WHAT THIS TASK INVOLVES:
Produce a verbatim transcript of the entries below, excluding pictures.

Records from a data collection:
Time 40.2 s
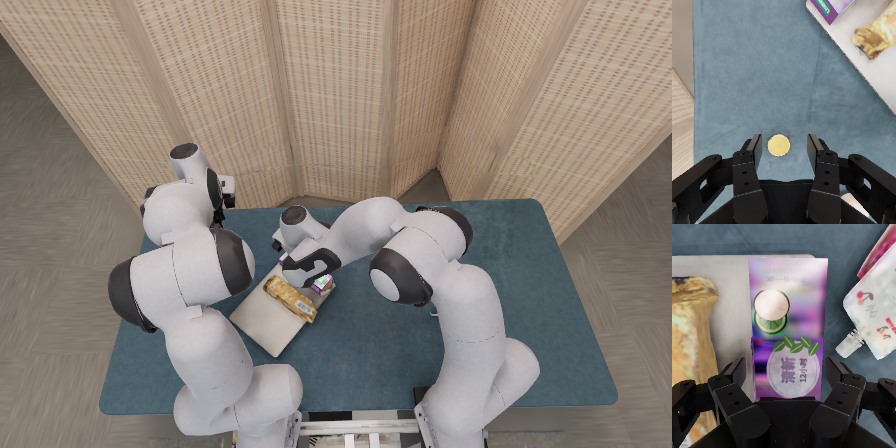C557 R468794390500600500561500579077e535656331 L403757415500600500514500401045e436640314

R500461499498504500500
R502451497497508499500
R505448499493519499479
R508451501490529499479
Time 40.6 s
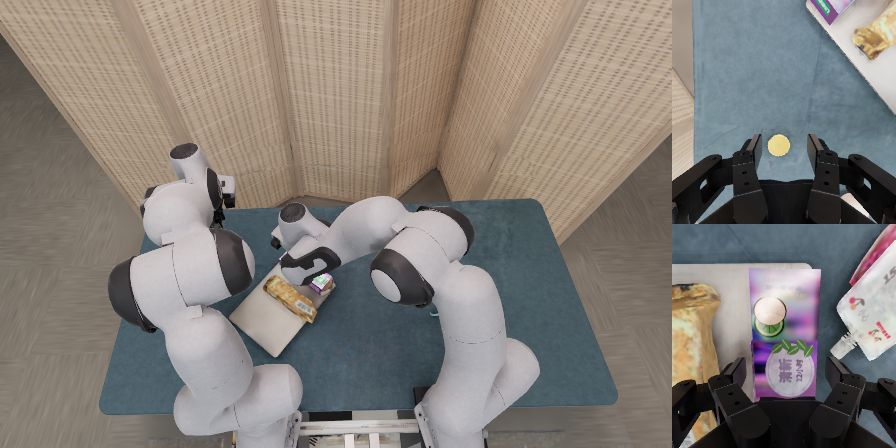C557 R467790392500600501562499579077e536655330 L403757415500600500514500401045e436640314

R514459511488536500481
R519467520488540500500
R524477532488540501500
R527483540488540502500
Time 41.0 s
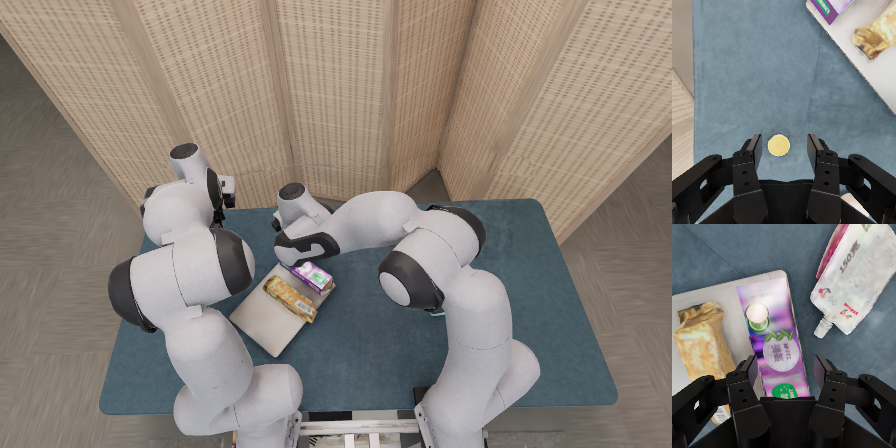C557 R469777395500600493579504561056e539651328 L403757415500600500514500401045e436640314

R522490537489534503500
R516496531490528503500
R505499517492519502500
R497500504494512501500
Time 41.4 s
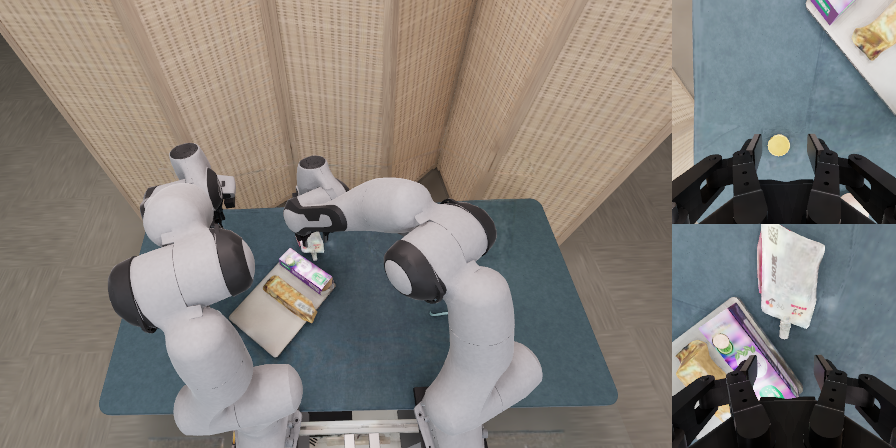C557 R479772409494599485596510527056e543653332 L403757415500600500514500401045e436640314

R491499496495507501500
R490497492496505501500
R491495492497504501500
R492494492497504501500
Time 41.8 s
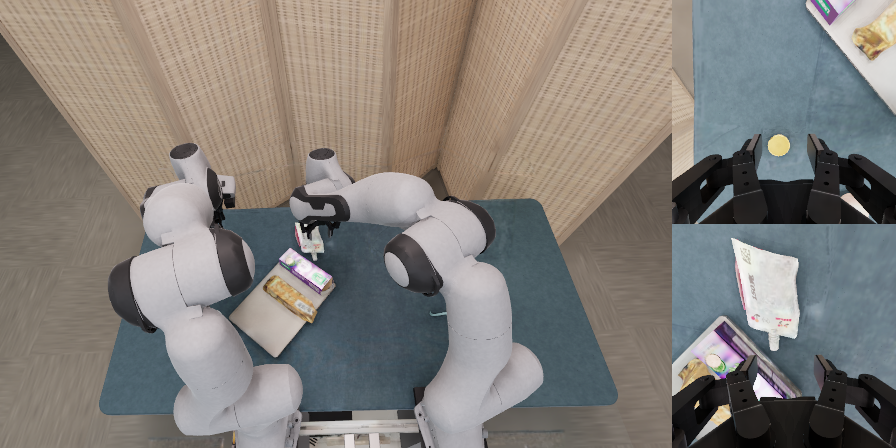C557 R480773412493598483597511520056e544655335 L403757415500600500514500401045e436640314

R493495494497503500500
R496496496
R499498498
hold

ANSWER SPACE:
Time 40.2 s
C557 R468794390500600500561500579077e535656331 L403757415500600500514500401045e436640314

R500461499498504500500
R502451497497508499500
R505448499493519499479
R508451501490529499479
Time 40.6 s
C557 R467790392500600501562499579077e536655330 L403757415500600500514500401045e436640314

R514459511488536500481
R519467520488540500500
R524477532488540501500
R527483540488540502500
Time 41.0 s
C557 R469777395500600493579504561056e539651328 L403757415500600500514500401045e436640314

R522490537489534503500
R516496531490528503500
R505499517492519502500
R497500504494512501500
Time 41.4 s
C557 R479772409494599485596510527056e543653332 L403757415500600500514500401045e436640314

R491499496495507501500
R490497492496505501500
R491495492497504501500
R492494492497504501500
Time 41.8 s
C557 R480773412493598483597511520056e544655335 L403757415500600500514500401045e436640314

R493495494497503500500
R496496496
R499498498
hold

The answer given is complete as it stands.